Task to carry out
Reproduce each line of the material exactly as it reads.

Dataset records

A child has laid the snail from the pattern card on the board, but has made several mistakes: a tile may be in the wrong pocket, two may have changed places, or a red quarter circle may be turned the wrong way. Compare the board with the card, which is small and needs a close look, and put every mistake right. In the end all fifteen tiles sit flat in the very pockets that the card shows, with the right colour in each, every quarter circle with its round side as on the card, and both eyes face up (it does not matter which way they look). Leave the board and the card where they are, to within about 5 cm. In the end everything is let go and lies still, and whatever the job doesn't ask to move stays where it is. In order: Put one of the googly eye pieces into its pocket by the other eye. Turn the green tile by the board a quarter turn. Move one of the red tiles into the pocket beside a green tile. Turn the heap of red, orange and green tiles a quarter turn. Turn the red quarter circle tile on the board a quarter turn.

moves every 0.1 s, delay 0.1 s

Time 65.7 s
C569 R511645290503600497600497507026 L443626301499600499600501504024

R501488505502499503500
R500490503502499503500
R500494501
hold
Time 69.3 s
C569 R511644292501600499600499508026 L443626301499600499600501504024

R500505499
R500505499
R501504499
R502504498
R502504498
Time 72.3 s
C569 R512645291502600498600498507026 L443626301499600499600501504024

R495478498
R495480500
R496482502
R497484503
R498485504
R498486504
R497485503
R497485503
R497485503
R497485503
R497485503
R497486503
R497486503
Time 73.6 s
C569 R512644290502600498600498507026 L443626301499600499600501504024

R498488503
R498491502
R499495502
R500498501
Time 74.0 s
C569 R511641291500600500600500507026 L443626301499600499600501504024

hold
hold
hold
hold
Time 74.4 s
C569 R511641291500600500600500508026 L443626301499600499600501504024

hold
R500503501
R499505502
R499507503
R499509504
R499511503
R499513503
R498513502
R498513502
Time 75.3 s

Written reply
A child has laid the snail from the pattern card on the board, but has made several mistakes: a tile may be in the wrong pocket, two may have changed places, or a red quarter circle may be turned the wrong way. Compare the board with the card, which is small and needs a close look, and put every mistake right. In the end all fifteen tiles sit flat in the very pockets that the card shows, with the right colour in each, every quarter circle with its round side as on the card, and both eyes face up (it does not matter which way they look). Leave the board and the card where they are, to within about 5 cm. In the end everything is let go and lies still, and whatever the job doesn't ask to move stays where it is. In order: Put one of the googly eye pieces into its pocket by the other eye. Turn the green tile by the board a quarter turn. Move one of the red tiles into the pocket beside a green tile. Turn the heap of red, orange and green tiles a quarter turn. Turn the red quarter circle tile on the board a quarter turn.

moves every 0.1 s, delay 0.1 s

Time 65.7 s
C569 R511645290503600497600497507026 L443626301499600499600501504024

R501488505502499503500
R500490503502499503500
R500494501
hold
Time 69.3 s
C569 R511644292501600499600499508026 L443626301499600499600501504024

R500505499
R500505499
R501504499
R502504498
R502504498
Time 72.3 s
C569 R512645291502600498600498507026 L443626301499600499600501504024

R495478498
R495480500
R496482502
R497484503
R498485504
R498486504
R497485503
R497485503
R497485503
R497485503
R497485503
R497486503
R497486503
Time 73.6 s
C569 R512644290502600498600498507026 L443626301499600499600501504024

R498488503
R498491502
R499495502
R500498501
Time 74.0 s
C569 R511641291500600500600500507026 L443626301499600499600501504024

hold
hold
hold
hold
Time 74.4 s
C569 R511641291500600500600500508026 L443626301499600499600501504024

hold
R500503501
R499505502
R499507503
R499509504
R499511503
R499513503
R498513502
R498513502
Time 75.3 s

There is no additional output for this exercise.